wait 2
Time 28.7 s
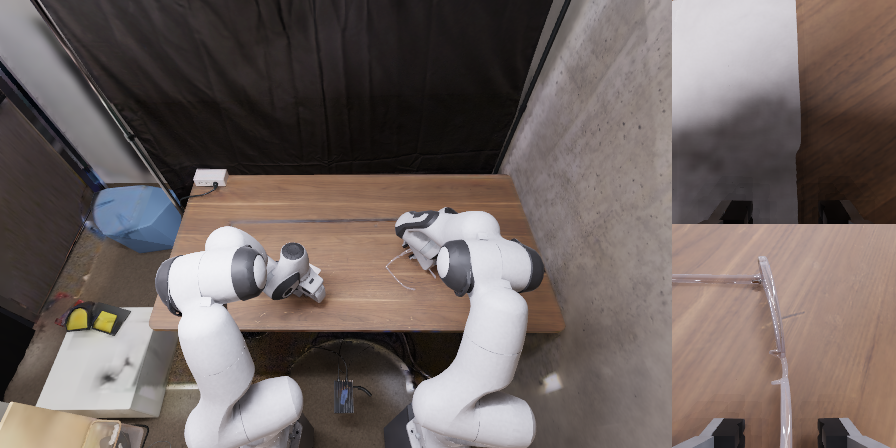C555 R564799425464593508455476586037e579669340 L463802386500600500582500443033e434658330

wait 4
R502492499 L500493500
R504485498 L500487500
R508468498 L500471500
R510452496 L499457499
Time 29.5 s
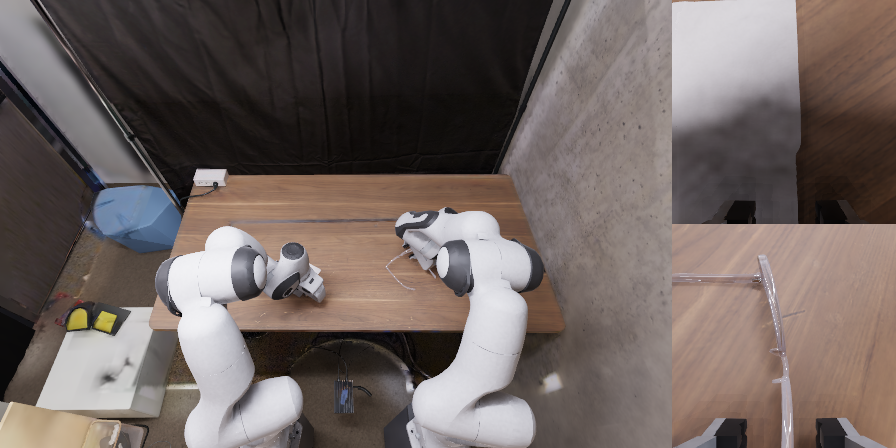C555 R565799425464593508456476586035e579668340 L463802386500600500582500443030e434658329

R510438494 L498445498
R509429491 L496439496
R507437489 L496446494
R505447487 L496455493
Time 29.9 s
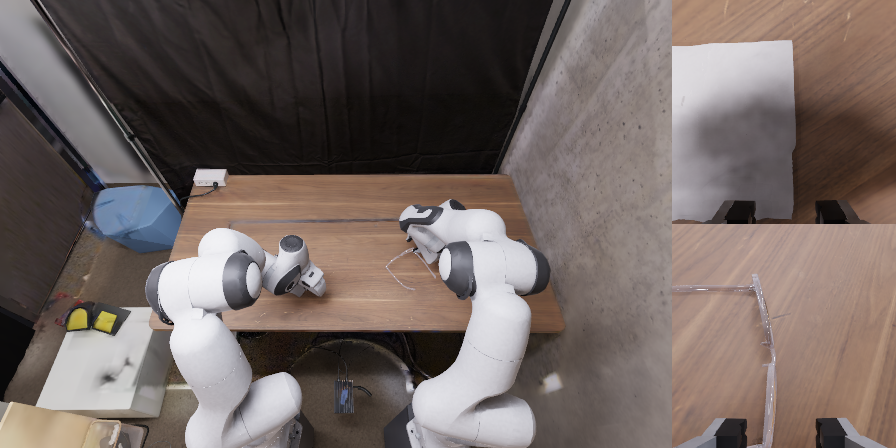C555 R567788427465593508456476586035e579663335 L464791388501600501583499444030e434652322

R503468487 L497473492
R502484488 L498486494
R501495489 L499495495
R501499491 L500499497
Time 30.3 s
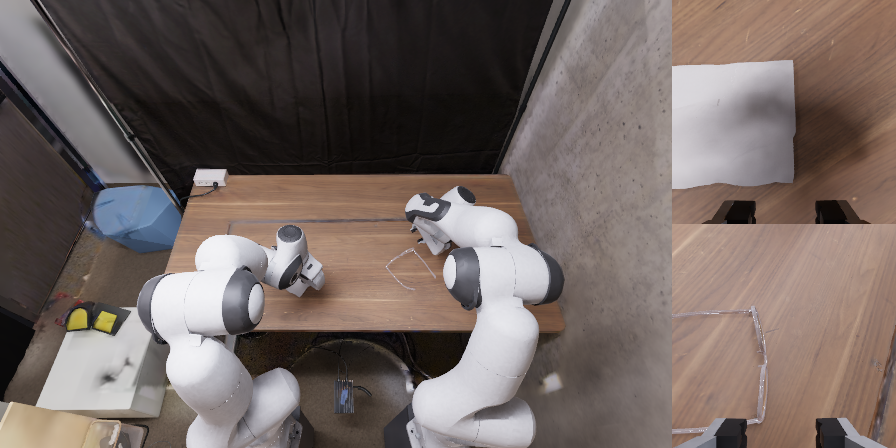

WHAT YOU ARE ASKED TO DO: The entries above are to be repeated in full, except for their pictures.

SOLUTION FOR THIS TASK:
wait 2
Time 28.7 s
C555 R564799425464593508455476586037e579669340 L463802386500600500582500443033e434658330

wait 4
R502492499 L500493500
R504485498 L500487500
R508468498 L500471500
R510452496 L499457499
Time 29.5 s
C555 R565799425464593508456476586035e579668340 L463802386500600500582500443030e434658329

R510438494 L498445498
R509429491 L496439496
R507437489 L496446494
R505447487 L496455493
Time 29.9 s
C555 R567788427465593508456476586035e579663335 L464791388501600501583499444030e434652322

R503468487 L497473492
R502484488 L498486494
R501495489 L499495495
R501499491 L500499497
Time 30.3 s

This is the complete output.